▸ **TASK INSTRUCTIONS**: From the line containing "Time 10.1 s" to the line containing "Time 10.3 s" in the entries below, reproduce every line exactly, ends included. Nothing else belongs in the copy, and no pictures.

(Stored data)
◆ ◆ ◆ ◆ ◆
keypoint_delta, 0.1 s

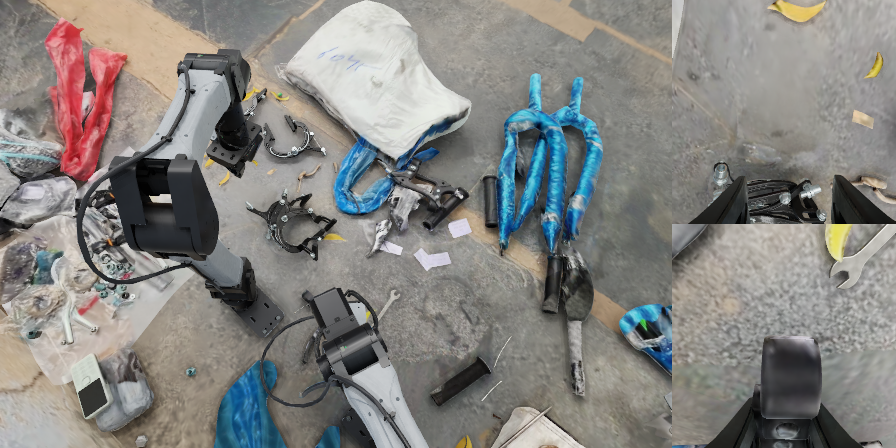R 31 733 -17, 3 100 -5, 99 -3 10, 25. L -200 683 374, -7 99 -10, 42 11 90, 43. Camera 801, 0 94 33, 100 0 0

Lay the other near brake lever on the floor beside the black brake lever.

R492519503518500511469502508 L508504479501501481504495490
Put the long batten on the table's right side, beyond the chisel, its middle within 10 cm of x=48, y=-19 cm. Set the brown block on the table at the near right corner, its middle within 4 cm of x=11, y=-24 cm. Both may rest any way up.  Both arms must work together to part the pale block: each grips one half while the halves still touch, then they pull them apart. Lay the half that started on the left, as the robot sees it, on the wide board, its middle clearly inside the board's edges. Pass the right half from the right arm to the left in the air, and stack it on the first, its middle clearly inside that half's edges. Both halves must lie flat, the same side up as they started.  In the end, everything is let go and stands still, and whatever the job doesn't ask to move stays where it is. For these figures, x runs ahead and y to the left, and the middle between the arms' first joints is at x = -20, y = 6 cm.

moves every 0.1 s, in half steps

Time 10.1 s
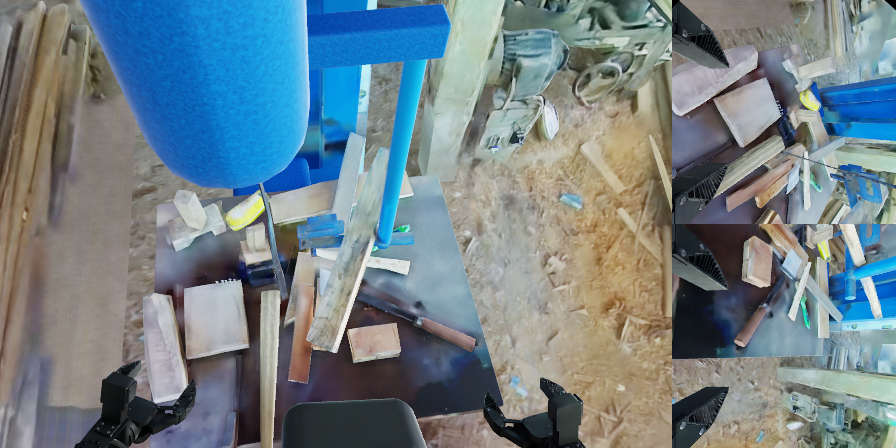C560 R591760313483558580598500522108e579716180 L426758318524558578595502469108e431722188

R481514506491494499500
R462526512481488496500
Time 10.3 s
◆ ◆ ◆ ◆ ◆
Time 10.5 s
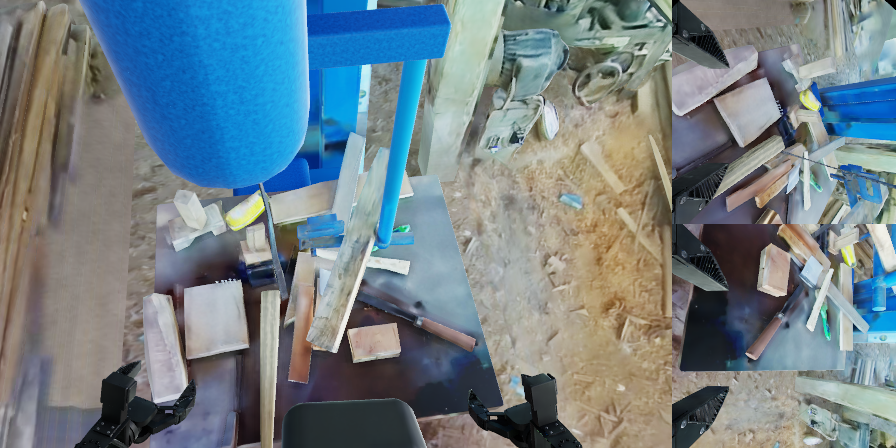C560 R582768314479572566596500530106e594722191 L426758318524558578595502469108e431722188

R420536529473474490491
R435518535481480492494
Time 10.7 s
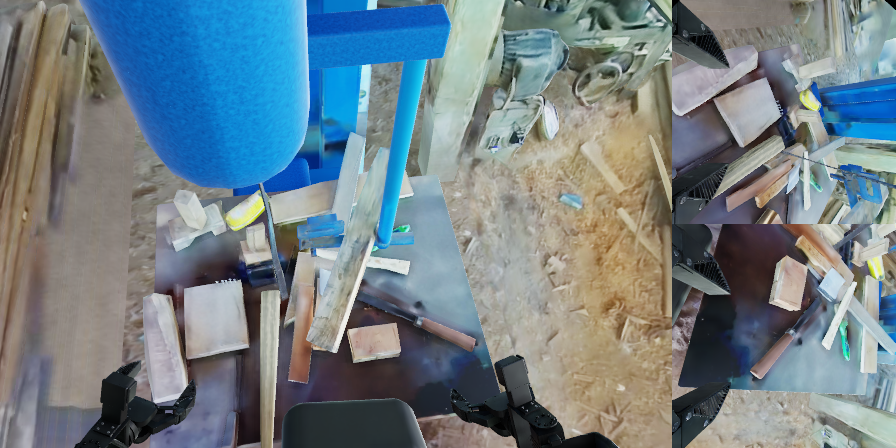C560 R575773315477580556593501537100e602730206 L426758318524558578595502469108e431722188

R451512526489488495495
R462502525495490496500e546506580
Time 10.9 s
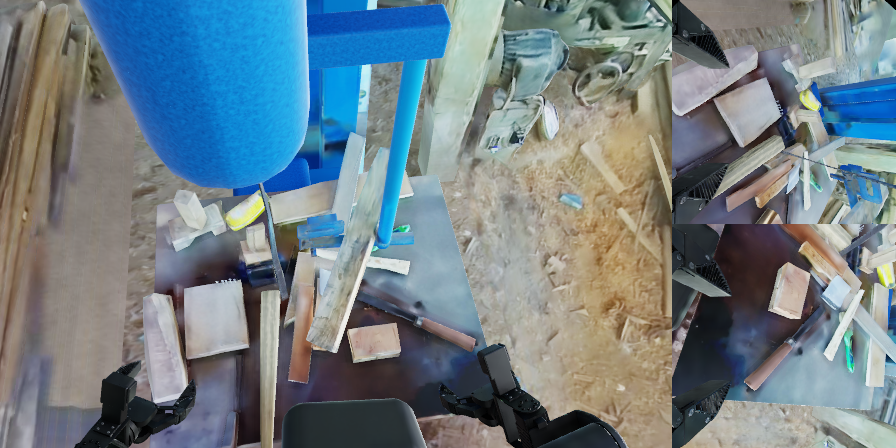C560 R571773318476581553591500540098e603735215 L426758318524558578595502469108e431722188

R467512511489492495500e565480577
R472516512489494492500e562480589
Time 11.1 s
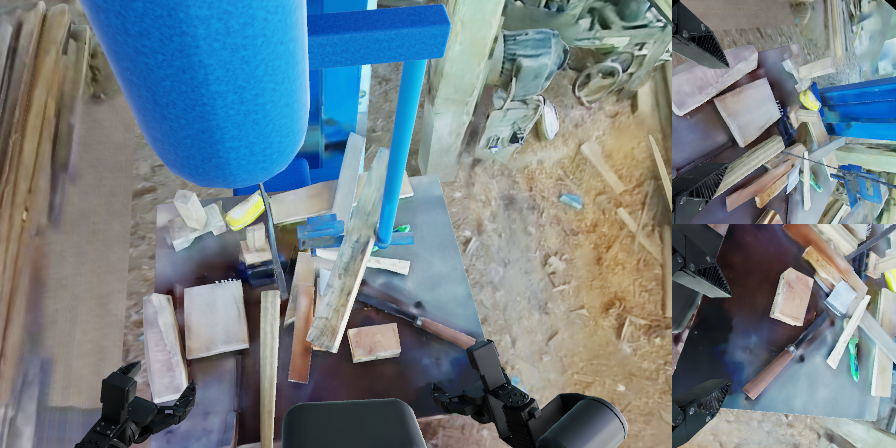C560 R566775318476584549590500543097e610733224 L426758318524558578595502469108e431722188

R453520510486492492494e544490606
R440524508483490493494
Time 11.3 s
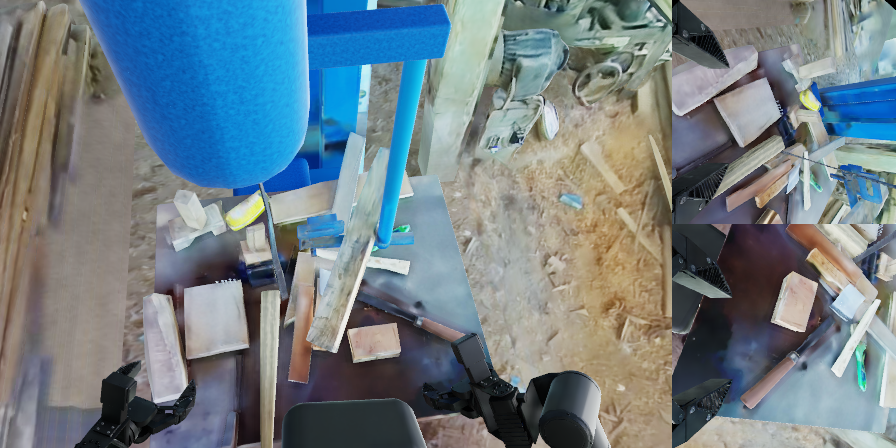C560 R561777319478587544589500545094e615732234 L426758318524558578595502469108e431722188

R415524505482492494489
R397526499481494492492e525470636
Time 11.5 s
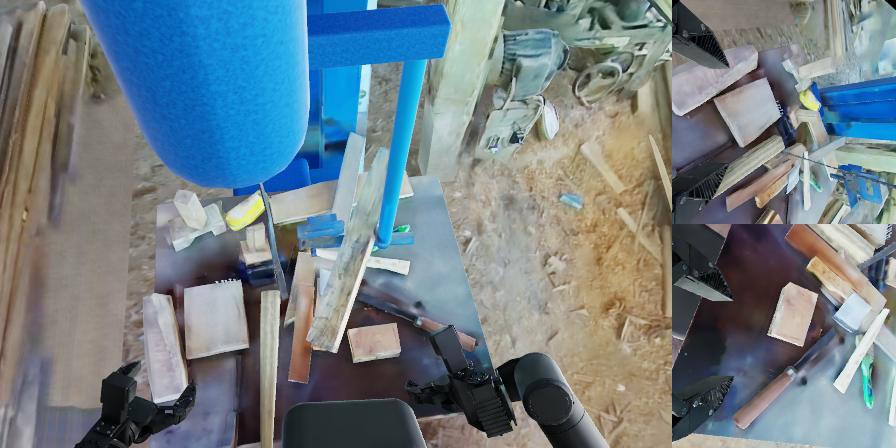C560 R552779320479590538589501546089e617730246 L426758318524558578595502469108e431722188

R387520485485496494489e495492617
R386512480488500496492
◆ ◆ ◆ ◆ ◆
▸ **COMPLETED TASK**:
Time 10.1 s
C560 R591760313483558580598500522108e579716180 L426758318524558578595502469108e431722188

R481514506491494499500
R462526512481488496500
Time 10.3 s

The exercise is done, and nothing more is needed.